Balancing $t_i$ (compute per stage) is crucial — one slow stage throttles the rest.
Like an assembly line: if the decorator (stage 3) is slower than the baker (stage 1), orders pile up waiting for frosting.
🧠 Step 4: Assumptions or Key Ideas
- GPUs communicate via high-speed interconnects (NVLink, InfiniBand) — bandwidth matters as much as compute.
- You can combine parallelism types (hybrid parallelism) for massive models (tensor + pipeline + ZeRO).
- Load balancing across GPUs is critical — uneven work nullifies scaling gains.
- Frameworks like vLLM optimize KV cache memory sharing for LLM inference efficiency.
- Quantization (int8/fp16/fp8) or offloading (CPU/SSD) are valid fallback strategies when splitting isn’t enough.
⚖️ Step 5: Strengths, Limitations & Trade-offs
- Enables inference for models exceeding single-GPU memory.
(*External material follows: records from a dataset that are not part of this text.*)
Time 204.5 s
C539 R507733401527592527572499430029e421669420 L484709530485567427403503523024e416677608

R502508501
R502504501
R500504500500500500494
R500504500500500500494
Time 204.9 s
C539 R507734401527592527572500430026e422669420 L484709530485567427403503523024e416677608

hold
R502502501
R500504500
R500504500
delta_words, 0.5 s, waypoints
- Improves throughput via concurrency.
- Leverages commodity hardware collectively instead of requiring exotic single nodes.
- Communication overhead can dominate at scale.
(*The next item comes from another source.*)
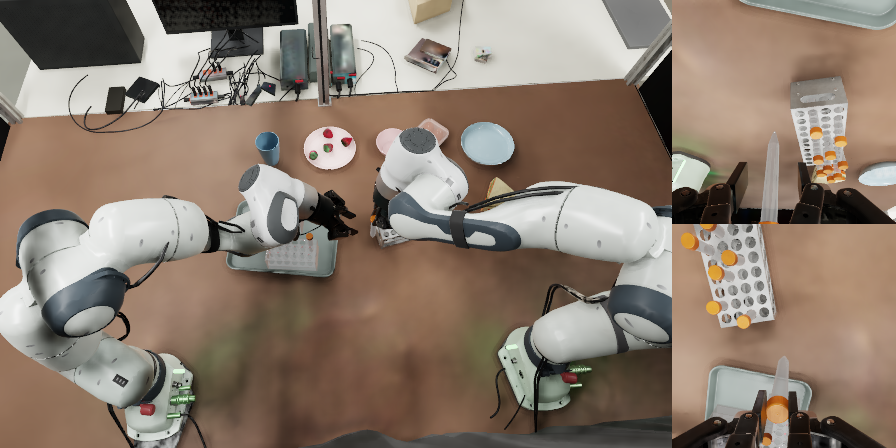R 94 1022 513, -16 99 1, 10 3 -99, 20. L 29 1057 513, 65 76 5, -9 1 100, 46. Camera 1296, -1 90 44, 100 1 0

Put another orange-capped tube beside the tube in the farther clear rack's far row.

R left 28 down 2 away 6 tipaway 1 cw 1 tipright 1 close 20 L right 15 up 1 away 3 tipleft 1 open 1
- Complex synchronization logic → higher engineering effort.
- Failures on one GPU can stall the entire pipeline.
Trade-offs:
- Memory vs. Communication: More splitting saves memory but increases latency.
- Simplicity vs. Scale: Single-node inference is simpler but capped by GPU RAM; distributed adds complexity but scales.
- Precision vs. Fit: Quantization reduces memory but can affect accuracy; balance depends on model tolerance.
🚧 Step 6: Common Misunderstandings
🚨 Common Misunderstandings (Click to Expand)
- “Just use more GPUs, it’ll scale linearly.” → Not true. Network bandwidth and communication patterns limit gains.
- “Pipeline = Parallel.” → Pipelines overlap, not duplicate; they help throughput but don’t reduce latency per request.
- “Quantization solves everything.” → It reduces memory, yes, but may degrade precision-sensitive tasks (like code generation or reasoning).
🧩 Step 7: Mini Summary
🧠 What You Learned: Distributed inference slices giant models across GPUs using tensor, pipeline, and ZeRO partitioning — enabling deployment beyond single-device limits. ⚙️ How It Works: Split weights or layers intelligently, minimize communication, and leverage frameworks like vLLM and DeepSpeed for optimized orchestration. 🎯 Why It Matters: It’s the foundation of modern LLM and multimodal system deployment — turning impossible models into scalable, production-ready systems.